I’ve been busy for longer than I expected, but this week I’ve had a chance to get back to work on the wiki. This is a quick summary of what has changed so far and what will change next.
My main concern is to simplify things by reducing the number of forms and semantic properties. I’ve now got rid of these properties:
- ‘Written in language’ was only used for manuscripts, not printed texts, anyway. I decided it’s not valuable enough to be worth the extra work of finding out what languages a manuscript uses and entering the data. Getting rid of this property also saves having to import pages for every possible language.
- ‘Has access condition’ and ‘Has photography permission’ would be useful things to know about manuscripts and copies of early printed books, but I realised that keeping the data complete and up to date would be practically impossible. You can still find out how to access material and whether you can photograph it by going to the website of the archive that holds the material. Some archives are vague about photography permissions, but that’s another reason why adding it to the wiki would be difficult.

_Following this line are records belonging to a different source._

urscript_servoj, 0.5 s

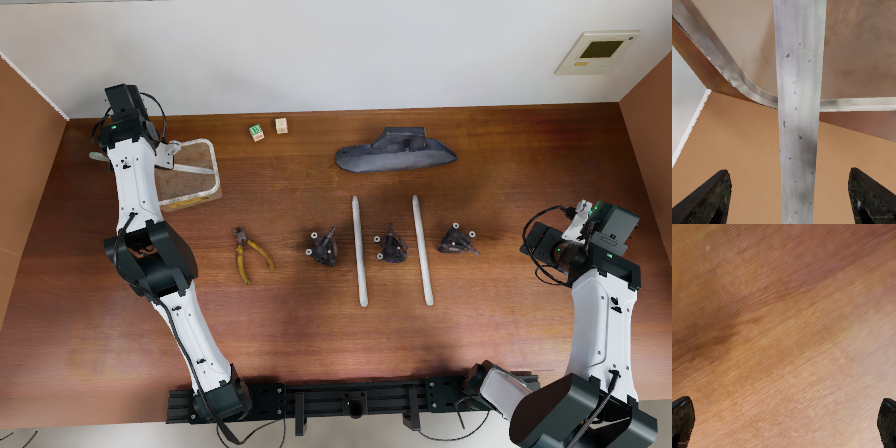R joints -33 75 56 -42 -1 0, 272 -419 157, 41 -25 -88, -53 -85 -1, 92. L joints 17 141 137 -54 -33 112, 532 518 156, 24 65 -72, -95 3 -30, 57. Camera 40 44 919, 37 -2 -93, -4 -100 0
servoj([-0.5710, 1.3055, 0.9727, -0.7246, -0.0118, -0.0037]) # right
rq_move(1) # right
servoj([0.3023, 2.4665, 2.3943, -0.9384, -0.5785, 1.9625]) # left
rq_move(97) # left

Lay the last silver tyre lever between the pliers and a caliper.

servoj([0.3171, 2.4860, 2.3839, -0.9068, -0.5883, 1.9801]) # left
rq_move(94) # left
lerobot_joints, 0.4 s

- ‘Has EMLO work ID’ could only be used to link manuscript texts to catalogue entries at Early Modern Letters Online if they were letters. Although I expect to add a lot of letters to the wiki, they will still probably be a minority. Also reconciling against EMLO IDs would be a lot of extra work and probably not worth it.

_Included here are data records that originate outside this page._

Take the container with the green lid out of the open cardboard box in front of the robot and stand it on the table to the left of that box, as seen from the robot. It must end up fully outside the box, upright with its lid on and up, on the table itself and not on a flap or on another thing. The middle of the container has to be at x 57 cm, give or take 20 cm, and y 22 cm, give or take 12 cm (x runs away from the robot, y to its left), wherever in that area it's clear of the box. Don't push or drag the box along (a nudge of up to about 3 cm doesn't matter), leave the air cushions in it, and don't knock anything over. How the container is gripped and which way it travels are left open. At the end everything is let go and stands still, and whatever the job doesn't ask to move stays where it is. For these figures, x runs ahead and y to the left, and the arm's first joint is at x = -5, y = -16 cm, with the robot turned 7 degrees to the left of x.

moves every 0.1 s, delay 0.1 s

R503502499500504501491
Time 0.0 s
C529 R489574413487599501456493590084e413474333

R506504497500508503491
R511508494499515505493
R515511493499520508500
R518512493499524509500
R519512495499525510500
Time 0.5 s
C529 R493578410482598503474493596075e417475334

I’ve also rearranged the form and template for articles so that they can represent work level in the same way as books (see my last post for more details of how that works).

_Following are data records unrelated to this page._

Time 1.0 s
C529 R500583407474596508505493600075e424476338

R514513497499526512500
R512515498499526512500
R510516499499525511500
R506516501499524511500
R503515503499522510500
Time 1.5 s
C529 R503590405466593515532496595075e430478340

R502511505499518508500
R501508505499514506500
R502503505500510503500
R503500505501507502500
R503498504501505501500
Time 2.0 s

Next week I want to rearrange the forms and templates for battles and sieges. This will involve:
- merging battles and sieges into one form/template, probably called ‘Combat event’.
- giving every event WGS84 coordinates as well as a location relative to addresses.
- removing the semantic properties for sides, but keeping them as template parameters and displaying them in a table.
- possibly removing the template parameters for field signs and words. These can still be added as free text. It remains to be seen whether they are known in enough cases to make it worth storing them as structured data.
- adding an option to enter and display either a single date (for a battle that took place on one day) or start and end dates (for battles, sieges, and raids that spread over more than one day). In either case, the semantic properties behind the scenes will always store a start and end date, even if they’re the same as each other. This should make it easier to query for events by date. The existing way of doing it makes battles and sieges fundamentally incompatible with each other.
- using the property ‘Has parent’ to represent potentially infinite hierarchies of events. This will be more flexible than the old way which only allowed two levels: siege as parent and battle as child. As well as the existing ability to link assaults and sallies to the siege they were part of, this will allow linking captures of individual forts to the battles of Lostwithiel, and making the battle of Chalgrove a part of the raid on Chinnor but still distinct from it.
Once the new data structures are in place and working, I’ll need to re-import the pages for battles and sieges, which will also be a chance to add extra information. They will still have the same page names and URLs.
Then I need to test every entity type by importing around a hundred pages of that type. I’ve already done enough of these:
All the other types could do with more examples before I’m satisfied that the data structures and page layouts are alright. When I am satisfied, I can get started on importing bigger batches.